Today, I stand before you as the elected representative of the South African people, to thank you once again, for helping us end our oppression; for assisting us through our transition; and now for your partnership in the building of a better life for all South Africans. We will forever be indebted to you.

Although we still have a long way to go before we have realised our vision of a better life for all, there has been a great transformation in South Africa since 1990, and solid foundations have been laid.

Truth and reconciliation

The experience of all peoples has taught that our democracy would remain secure and stable only if we could unite those who were once locked in conflict, and if our new freedoms brought material improvement in the lives of our people . . .

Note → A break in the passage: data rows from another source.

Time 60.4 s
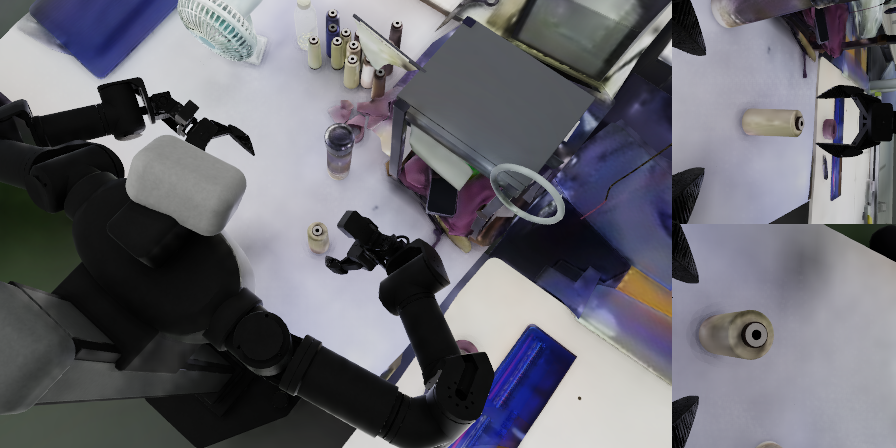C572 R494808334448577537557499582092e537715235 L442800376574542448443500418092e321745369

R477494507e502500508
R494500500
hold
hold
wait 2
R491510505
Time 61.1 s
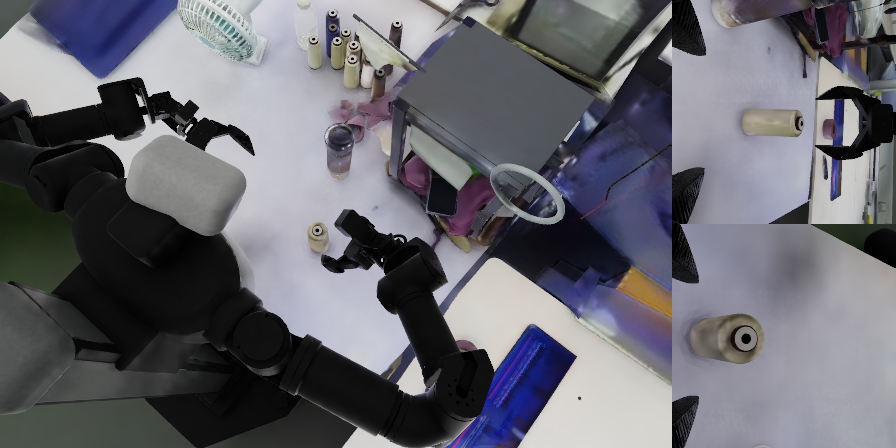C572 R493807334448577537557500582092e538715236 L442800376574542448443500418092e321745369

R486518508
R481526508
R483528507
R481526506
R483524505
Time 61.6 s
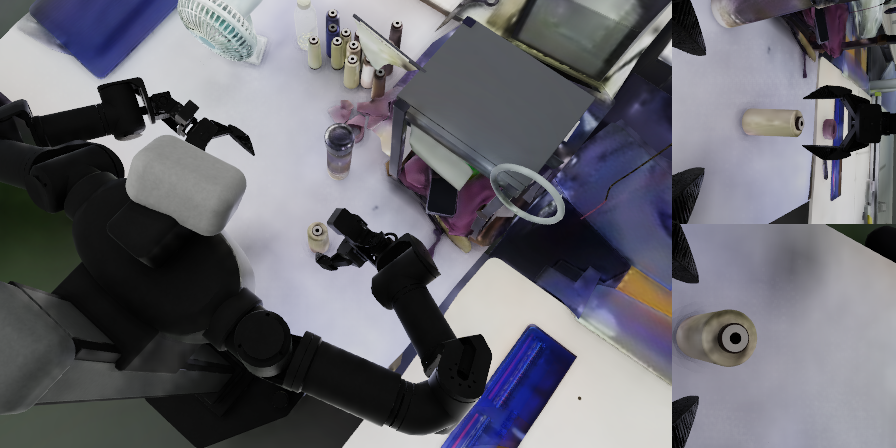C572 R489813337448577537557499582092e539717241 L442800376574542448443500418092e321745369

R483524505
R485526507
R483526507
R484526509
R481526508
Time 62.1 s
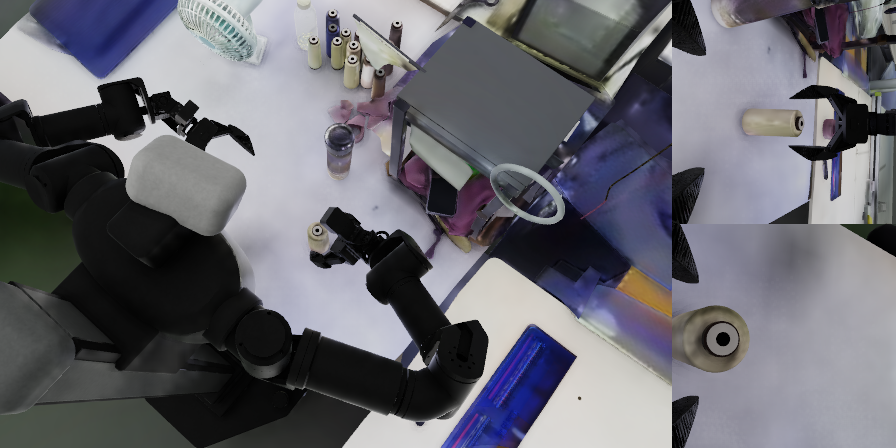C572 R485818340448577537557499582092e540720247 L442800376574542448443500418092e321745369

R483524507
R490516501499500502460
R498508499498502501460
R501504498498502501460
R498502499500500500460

In order that the memory of historical injustice and violations of human rights should not remain as continuing obstacles to national unity, our Truth and Reconciliation Commission has helped us confront our terrible past. Painful and imperfect as the process has been, it has taken us further than anyone expected towards a common understanding of our history.

If we lay stress on uniting the different sections of our society, it is because unity and the partnership of all the structures of our society are critical to the reconstruction and development of our society in order to eradicate apartheid’s legacy of poverty and inequality . . .

Human rights

On my way here today, I had the honour of unveiling, at your human rights monument, a plaque dedicated to John Humphrey, author of the first draft of the Universal Declaration of Human Rights. I would like, if I may, to pay tribute to his contribution to the central philosophy of your country and his dedication to the cause of human rights worldwide.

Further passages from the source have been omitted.